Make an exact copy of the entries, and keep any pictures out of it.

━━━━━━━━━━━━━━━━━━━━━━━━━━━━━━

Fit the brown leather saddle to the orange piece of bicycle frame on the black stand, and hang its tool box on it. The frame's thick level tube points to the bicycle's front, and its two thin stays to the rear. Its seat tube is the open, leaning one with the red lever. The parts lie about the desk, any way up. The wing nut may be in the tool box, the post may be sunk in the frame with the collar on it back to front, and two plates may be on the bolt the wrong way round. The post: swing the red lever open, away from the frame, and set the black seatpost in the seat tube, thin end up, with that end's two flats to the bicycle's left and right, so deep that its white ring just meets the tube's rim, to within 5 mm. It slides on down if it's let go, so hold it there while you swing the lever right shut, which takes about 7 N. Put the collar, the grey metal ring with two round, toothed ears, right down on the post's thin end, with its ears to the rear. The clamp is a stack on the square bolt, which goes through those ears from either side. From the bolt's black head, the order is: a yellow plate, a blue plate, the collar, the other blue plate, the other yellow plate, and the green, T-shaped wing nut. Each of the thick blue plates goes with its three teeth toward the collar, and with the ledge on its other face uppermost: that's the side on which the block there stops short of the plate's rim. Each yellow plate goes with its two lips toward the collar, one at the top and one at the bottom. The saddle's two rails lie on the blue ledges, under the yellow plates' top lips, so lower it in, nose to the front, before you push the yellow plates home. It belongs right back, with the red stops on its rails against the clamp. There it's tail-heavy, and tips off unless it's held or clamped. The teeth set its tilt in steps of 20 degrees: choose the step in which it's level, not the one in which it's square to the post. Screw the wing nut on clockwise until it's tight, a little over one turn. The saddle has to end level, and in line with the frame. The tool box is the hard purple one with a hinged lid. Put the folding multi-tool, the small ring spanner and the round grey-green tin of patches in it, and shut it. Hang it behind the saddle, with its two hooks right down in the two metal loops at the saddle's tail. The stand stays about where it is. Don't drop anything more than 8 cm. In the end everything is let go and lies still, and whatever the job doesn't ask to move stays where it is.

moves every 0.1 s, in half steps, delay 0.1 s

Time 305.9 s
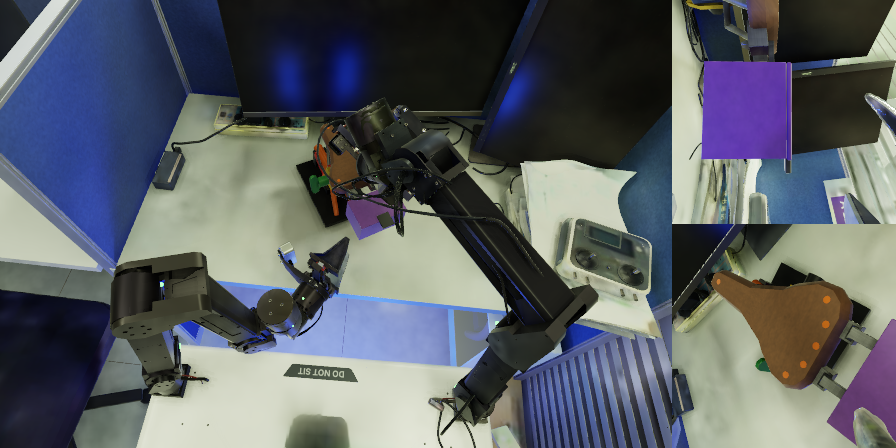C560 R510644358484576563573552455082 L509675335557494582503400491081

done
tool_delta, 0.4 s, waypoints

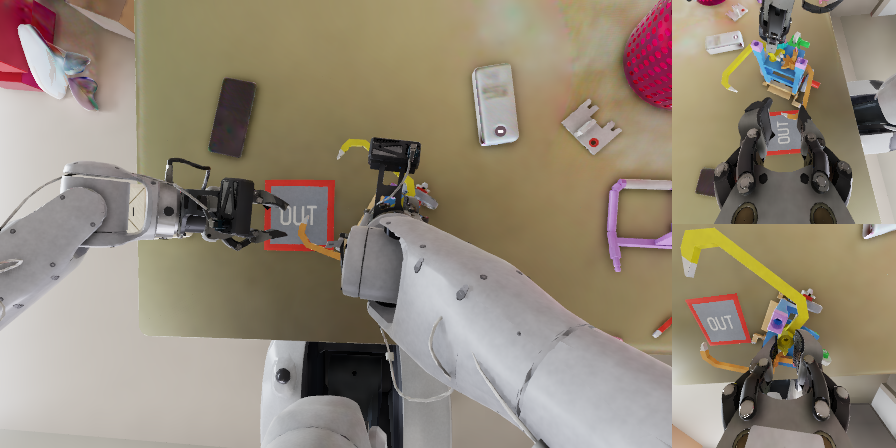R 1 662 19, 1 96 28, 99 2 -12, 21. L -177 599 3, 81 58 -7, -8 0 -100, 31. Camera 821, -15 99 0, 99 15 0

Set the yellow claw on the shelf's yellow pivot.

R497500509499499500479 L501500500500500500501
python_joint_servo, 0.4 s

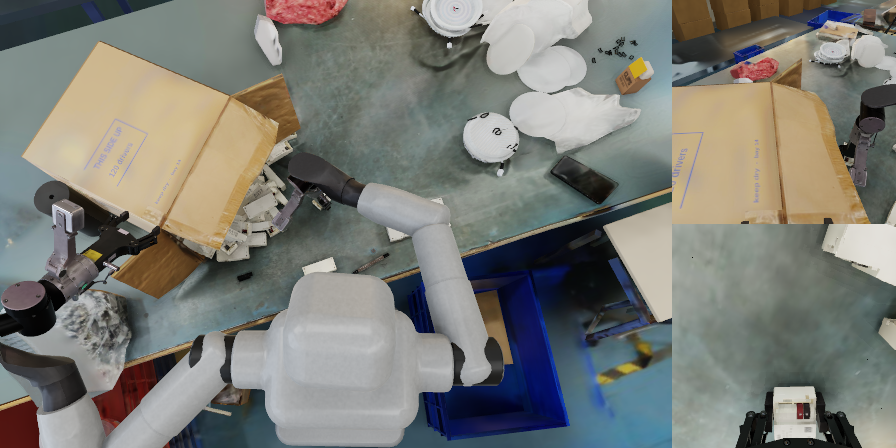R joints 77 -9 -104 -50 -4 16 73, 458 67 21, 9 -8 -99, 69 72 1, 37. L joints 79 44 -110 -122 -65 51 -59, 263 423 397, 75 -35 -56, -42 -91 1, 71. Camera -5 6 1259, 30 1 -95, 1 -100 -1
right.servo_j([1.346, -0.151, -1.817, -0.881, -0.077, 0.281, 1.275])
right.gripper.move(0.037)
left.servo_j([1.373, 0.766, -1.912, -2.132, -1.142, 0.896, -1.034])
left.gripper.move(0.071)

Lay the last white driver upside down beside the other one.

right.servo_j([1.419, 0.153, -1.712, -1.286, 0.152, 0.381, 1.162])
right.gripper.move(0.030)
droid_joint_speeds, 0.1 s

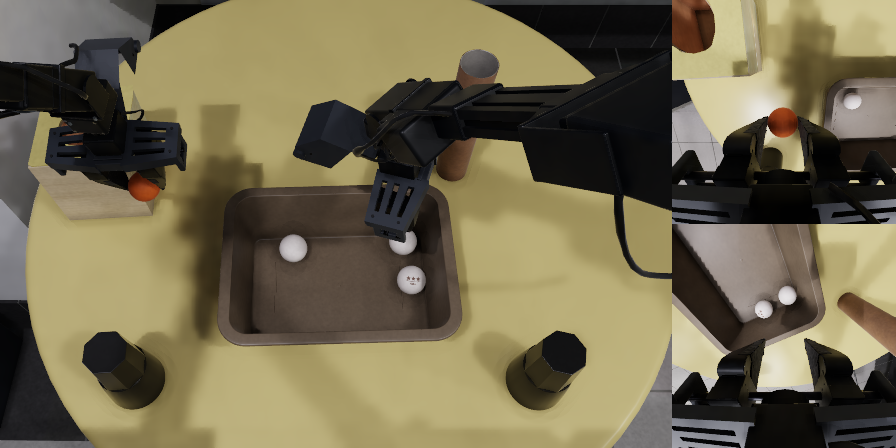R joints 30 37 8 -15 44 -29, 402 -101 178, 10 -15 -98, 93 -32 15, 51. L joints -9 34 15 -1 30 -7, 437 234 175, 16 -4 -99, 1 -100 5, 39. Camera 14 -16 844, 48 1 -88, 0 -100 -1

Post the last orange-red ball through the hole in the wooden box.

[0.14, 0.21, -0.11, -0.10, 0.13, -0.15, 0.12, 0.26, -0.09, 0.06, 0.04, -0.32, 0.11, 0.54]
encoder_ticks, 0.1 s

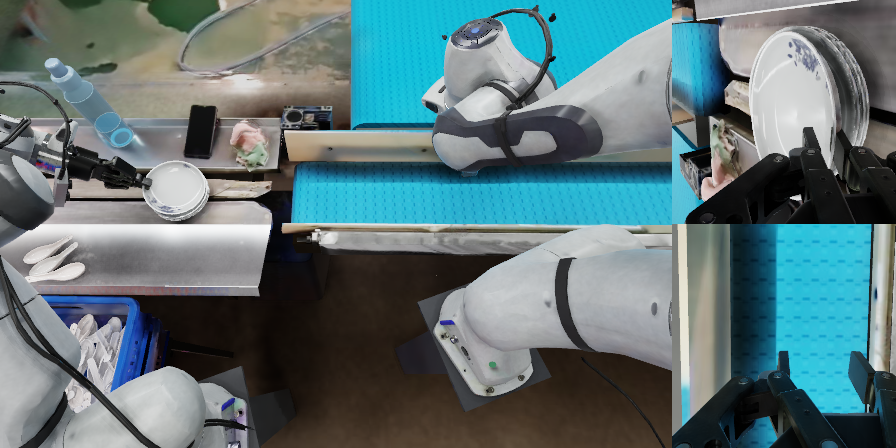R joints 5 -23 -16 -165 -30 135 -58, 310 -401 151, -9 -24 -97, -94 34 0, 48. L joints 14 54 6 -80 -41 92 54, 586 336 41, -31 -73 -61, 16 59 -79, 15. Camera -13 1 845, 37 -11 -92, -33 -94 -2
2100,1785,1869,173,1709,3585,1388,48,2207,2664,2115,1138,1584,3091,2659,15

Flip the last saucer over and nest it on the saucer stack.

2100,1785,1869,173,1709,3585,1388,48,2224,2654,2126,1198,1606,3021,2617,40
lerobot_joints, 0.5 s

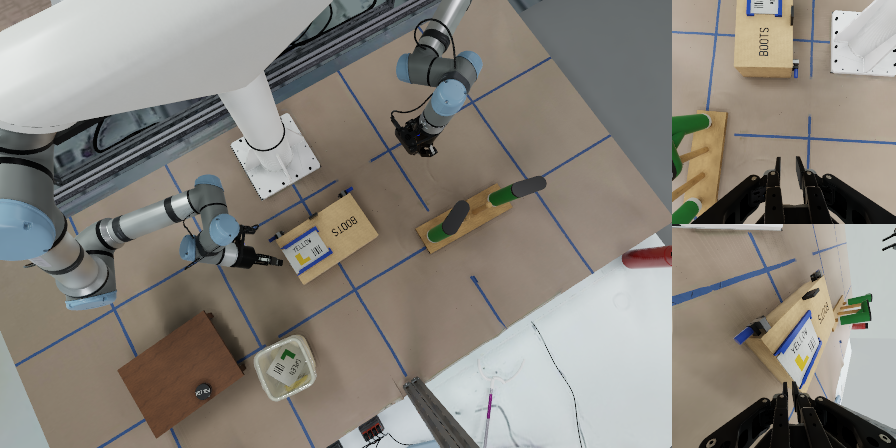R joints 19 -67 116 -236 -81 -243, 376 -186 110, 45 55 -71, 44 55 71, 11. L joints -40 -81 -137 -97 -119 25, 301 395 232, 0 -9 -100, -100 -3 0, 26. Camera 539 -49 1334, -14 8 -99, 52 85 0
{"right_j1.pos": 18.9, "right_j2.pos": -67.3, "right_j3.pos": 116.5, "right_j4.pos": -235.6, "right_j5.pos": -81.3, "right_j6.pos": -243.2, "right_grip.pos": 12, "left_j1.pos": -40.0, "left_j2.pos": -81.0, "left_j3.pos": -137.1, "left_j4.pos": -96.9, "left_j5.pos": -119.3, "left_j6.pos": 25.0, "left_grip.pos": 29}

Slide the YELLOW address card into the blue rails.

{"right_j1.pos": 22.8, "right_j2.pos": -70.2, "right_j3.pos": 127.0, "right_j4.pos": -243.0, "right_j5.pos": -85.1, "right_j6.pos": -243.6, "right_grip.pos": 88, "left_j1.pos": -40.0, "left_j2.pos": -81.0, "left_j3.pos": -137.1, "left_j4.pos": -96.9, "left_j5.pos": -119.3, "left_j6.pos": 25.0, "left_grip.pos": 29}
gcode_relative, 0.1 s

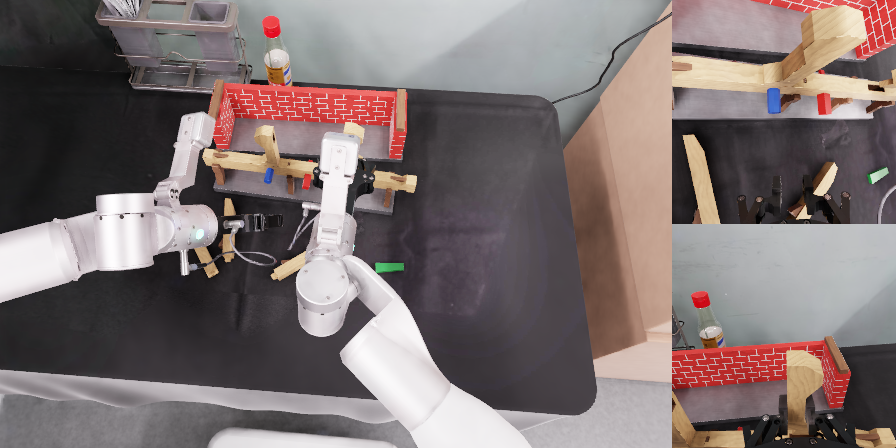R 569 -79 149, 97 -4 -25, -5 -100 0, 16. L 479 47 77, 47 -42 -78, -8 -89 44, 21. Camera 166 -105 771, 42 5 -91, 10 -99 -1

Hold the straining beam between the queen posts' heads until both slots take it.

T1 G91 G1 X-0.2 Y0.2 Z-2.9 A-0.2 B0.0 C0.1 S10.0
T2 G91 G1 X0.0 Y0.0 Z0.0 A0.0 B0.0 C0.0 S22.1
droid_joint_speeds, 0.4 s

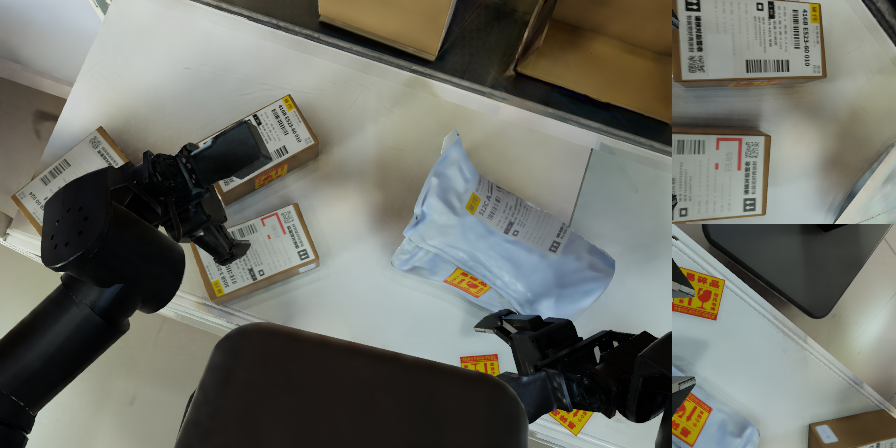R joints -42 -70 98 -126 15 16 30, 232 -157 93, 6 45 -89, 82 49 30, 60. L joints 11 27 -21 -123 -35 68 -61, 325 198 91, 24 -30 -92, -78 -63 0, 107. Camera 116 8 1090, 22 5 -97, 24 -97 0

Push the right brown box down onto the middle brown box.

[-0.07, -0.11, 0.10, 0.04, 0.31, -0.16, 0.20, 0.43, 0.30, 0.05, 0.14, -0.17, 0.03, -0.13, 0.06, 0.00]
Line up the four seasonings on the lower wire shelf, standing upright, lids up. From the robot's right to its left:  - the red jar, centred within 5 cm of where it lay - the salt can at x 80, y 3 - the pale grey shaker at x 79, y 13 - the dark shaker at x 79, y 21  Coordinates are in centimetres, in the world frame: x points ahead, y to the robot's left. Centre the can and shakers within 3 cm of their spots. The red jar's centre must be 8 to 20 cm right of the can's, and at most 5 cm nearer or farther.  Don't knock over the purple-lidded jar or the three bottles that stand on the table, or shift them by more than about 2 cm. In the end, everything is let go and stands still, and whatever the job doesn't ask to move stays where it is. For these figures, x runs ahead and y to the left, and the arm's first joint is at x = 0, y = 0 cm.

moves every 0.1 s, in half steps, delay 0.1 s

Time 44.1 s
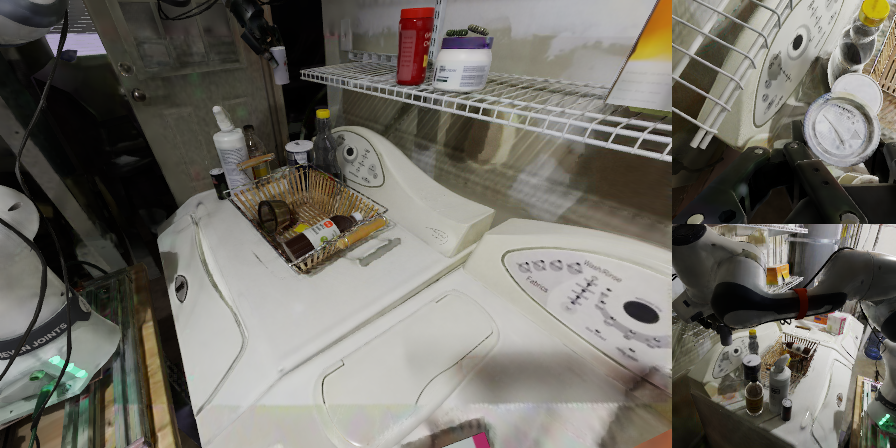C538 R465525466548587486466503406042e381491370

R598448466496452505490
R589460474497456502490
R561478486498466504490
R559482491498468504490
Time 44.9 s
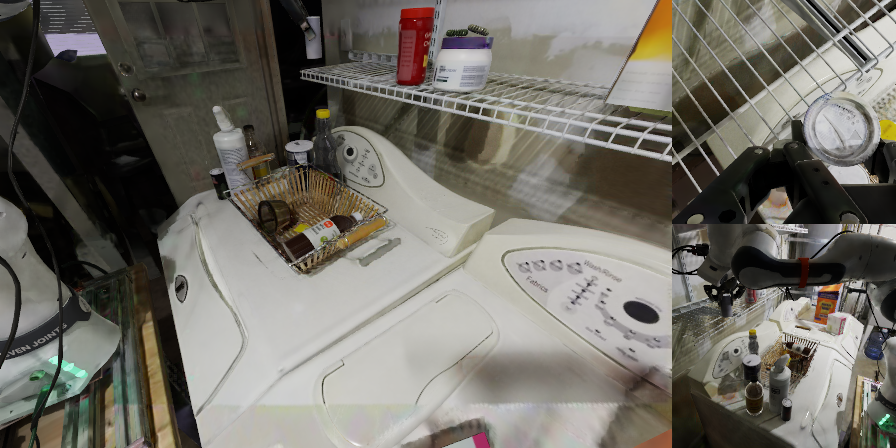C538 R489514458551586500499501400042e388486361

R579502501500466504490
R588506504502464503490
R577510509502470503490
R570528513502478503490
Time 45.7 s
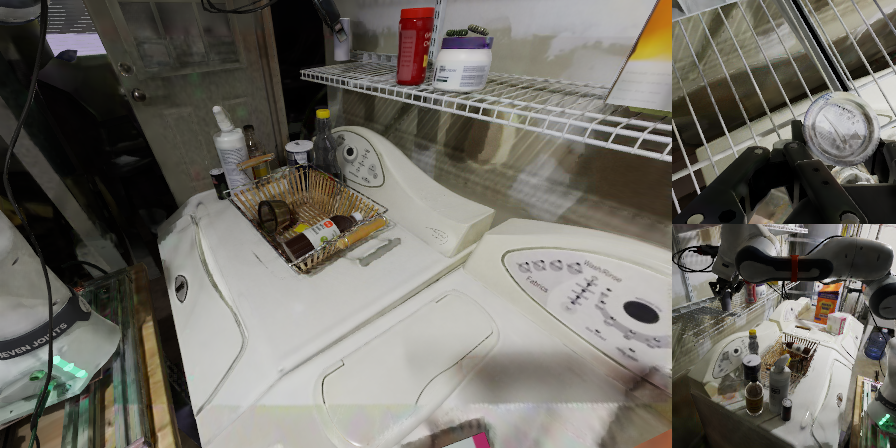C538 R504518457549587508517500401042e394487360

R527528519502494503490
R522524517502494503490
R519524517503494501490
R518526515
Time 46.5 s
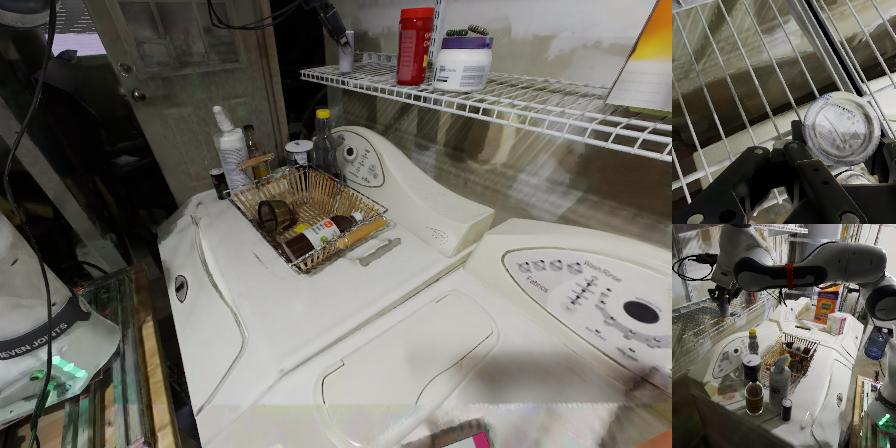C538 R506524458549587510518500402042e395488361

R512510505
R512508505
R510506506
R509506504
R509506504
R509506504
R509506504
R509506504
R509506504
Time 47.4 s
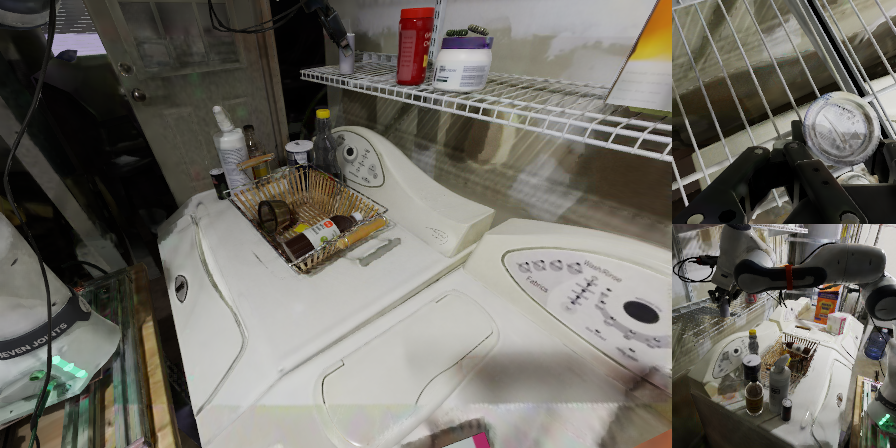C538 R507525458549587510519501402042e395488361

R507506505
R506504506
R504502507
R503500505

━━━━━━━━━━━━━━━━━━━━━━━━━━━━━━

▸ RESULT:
Fit the brown leather saddle to the orange piece of bicycle frame on the black stand, and hang its tool box on it. The frame's thick level tube points to the bicycle's front, and its two thin stays to the rear. Its seat tube is the open, leaning one with the red lever. The parts lie about the desk, any way up. The wing nut may be in the tool box, the post may be sunk in the frame with the collar on it back to front, and two plates may be on the bolt the wrong way round. The post: swing the red lever open, away from the frame, and set the black seatpost in the seat tube, thin end up, with that end's two flats to the bicycle's left and right, so deep that its white ring just meets the tube's rim, to within 5 mm. It slides on down if it's let go, so hold it there while you swing the lever right shut, which takes about 7 N. Put the collar, the grey metal ring with two round, toothed ears, right down on the post's thin end, with its ears to the rear. The clamp is a stack on the square bolt, which goes through those ears from either side. From the bolt's black head, the order is: a yellow plate, a blue plate, the collar, the other blue plate, the other yellow plate, and the green, T-shaped wing nut. Each of the thick blue plates goes with its three teeth toward the collar, and with the ledge on its other face uppermost: that's the side on which the block there stops short of the plate's rim. Each yellow plate goes with its two lips toward the collar, one at the top and one at the bottom. The saddle's two rails lie on the blue ledges, under the yellow plates' top lips, so lower it in, nose to the front, before you push the yellow plates home. It belongs right back, with the red stops on its rails against the clamp. There it's tail-heavy, and tips off unless it's held or clamped. The teeth set its tilt in steps of 20 degrees: choose the step in which it's level, not the one in which it's square to the post. Screw the wing nut on clockwise until it's tight, a little over one turn. The saddle has to end level, and in line with the frame. The tool box is the hard purple one with a hinged lid. Put the folding multi-tool, the small ring spanner and the round grey-green tin of patches in it, and shut it. Hang it behind the saddle, with its two hooks right down in the two metal loops at the saddle's tail. The stand stays about where it is. Don't drop anything more than 8 cm. In the end everything is let go and lies still, and whatever the job doesn't ask to move stays where it is.

moves every 0.1 s, in half steps, delay 0.1 s

Time 305.9 s
C560 R510644358484576563573552455082 L509675335557494582503400491081

done
tool_delta, 0.4 s, waypoints

R 1 662 19, 1 96 28, 99 2 -12, 21. L -177 599 3, 81 58 -7, -8 0 -100, 31. Camera 821, -15 99 0, 99 15 0

Set the yellow claw on the shelf's yellow pivot.

R497500509499499500479 L501500500500500500501
python_joint_servo, 0.4 s

R joints 77 -9 -104 -50 -4 16 73, 458 67 21, 9 -8 -99, 69 72 1, 37. L joints 79 44 -110 -122 -65 51 -59, 263 423 397, 75 -35 -56, -42 -91 1, 71. Camera -5 6 1259, 30 1 -95, 1 -100 -1
right.servo_j([1.346, -0.151, -1.817, -0.881, -0.077, 0.281, 1.275])
right.gripper.move(0.037)
left.servo_j([1.373, 0.766, -1.912, -2.132, -1.142, 0.896, -1.034])
left.gripper.move(0.071)

Lay the last white driver upside down beside the other one.

right.servo_j([1.419, 0.153, -1.712, -1.286, 0.152, 0.381, 1.162])
right.gripper.move(0.030)
droid_joint_speeds, 0.1 s

R joints 30 37 8 -15 44 -29, 402 -101 178, 10 -15 -98, 93 -32 15, 51. L joints -9 34 15 -1 30 -7, 437 234 175, 16 -4 -99, 1 -100 5, 39. Camera 14 -16 844, 48 1 -88, 0 -100 -1

Post the last orange-red ball through the hole in the wooden box.

[0.14, 0.21, -0.11, -0.10, 0.13, -0.15, 0.12, 0.26, -0.09, 0.06, 0.04, -0.32, 0.11, 0.54]
encoder_ticks, 0.1 s

R joints 5 -23 -16 -165 -30 135 -58, 310 -401 151, -9 -24 -97, -94 34 0, 48. L joints 14 54 6 -80 -41 92 54, 586 336 41, -31 -73 -61, 16 59 -79, 15. Camera -13 1 845, 37 -11 -92, -33 -94 -2
2100,1785,1869,173,1709,3585,1388,48,2207,2664,2115,1138,1584,3091,2659,15

Flip the last saucer over and nest it on the saucer stack.

2100,1785,1869,173,1709,3585,1388,48,2224,2654,2126,1198,1606,3021,2617,40
lerobot_joints, 0.5 s

R joints 19 -67 116 -236 -81 -243, 376 -186 110, 45 55 -71, 44 55 71, 11. L joints -40 -81 -137 -97 -119 25, 301 395 232, 0 -9 -100, -100 -3 0, 26. Camera 539 -49 1334, -14 8 -99, 52 85 0
{"right_j1.pos": 18.9, "right_j2.pos": -67.3, "right_j3.pos": 116.5, "right_j4.pos": -235.6, "right_j5.pos": -81.3, "right_j6.pos": -243.2, "right_grip.pos": 12, "left_j1.pos": -40.0, "left_j2.pos": -81.0, "left_j3.pos": -137.1, "left_j4.pos": -96.9, "left_j5.pos": -119.3, "left_j6.pos": 25.0, "left_grip.pos": 29}

Slide the YELLOW address card into the blue rails.

{"right_j1.pos": 22.8, "right_j2.pos": -70.2, "right_j3.pos": 127.0, "right_j4.pos": -243.0, "right_j5.pos": -85.1, "right_j6.pos": -243.6, "right_grip.pos": 88, "left_j1.pos": -40.0, "left_j2.pos": -81.0, "left_j3.pos": -137.1, "left_j4.pos": -96.9, "left_j5.pos": -119.3, "left_j6.pos": 25.0, "left_grip.pos": 29}
gcode_relative, 0.1 s

R 569 -79 149, 97 -4 -25, -5 -100 0, 16. L 479 47 77, 47 -42 -78, -8 -89 44, 21. Camera 166 -105 771, 42 5 -91, 10 -99 -1

Hold the straining beam between the queen posts' heads until both slots take it.

T1 G91 G1 X-0.2 Y0.2 Z-2.9 A-0.2 B0.0 C0.1 S10.0
T2 G91 G1 X0.0 Y0.0 Z0.0 A0.0 B0.0 C0.0 S22.1
droid_joint_speeds, 0.4 s

R joints -42 -70 98 -126 15 16 30, 232 -157 93, 6 45 -89, 82 49 30, 60. L joints 11 27 -21 -123 -35 68 -61, 325 198 91, 24 -30 -92, -78 -63 0, 107. Camera 116 8 1090, 22 5 -97, 24 -97 0

Push the right brown box down onto the middle brown box.

[-0.07, -0.11, 0.10, 0.04, 0.31, -0.16, 0.20, 0.43, 0.30, 0.05, 0.14, -0.17, 0.03, -0.13, 0.06, 0.00]
Line up the four seasonings on the lower wire shelf, standing upright, lids up. From the robot's right to its left:  - the red jar, centred within 5 cm of where it lay - the salt can at x 80, y 3 - the pale grey shaker at x 79, y 13 - the dark shaker at x 79, y 21  Coordinates are in centimetres, in the world frame: x points ahead, y to the robot's left. Centre the can and shakers within 3 cm of their spots. The red jar's centre must be 8 to 20 cm right of the can's, and at most 5 cm nearer or farther.  Don't knock over the purple-lidded jar or the three bottles that stand on the table, or shift them by more than about 2 cm. In the end, everything is let go and stands still, and whatever the job doesn't ask to move stays where it is. For these figures, x runs ahead and y to the left, and the arm's first joint is at x = 0, y = 0 cm.

moves every 0.1 s, in half steps, delay 0.1 s

Time 44.1 s
C538 R465525466548587486466503406042e381491370

R598448466496452505490
R589460474497456502490
R561478486498466504490
R559482491498468504490
Time 44.9 s
C538 R489514458551586500499501400042e388486361

R579502501500466504490
R588506504502464503490
R577510509502470503490
R570528513502478503490
Time 45.7 s
C538 R504518457549587508517500401042e394487360

R527528519502494503490
R522524517502494503490
R519524517503494501490
R518526515
Time 46.5 s
C538 R506524458549587510518500402042e395488361

R512510505
R512508505
R510506506
R509506504
R509506504
R509506504
R509506504
R509506504
R509506504
Time 47.4 s
C538 R507525458549587510519501402042e395488361

R507506505
R506504506
R504502507
R503500505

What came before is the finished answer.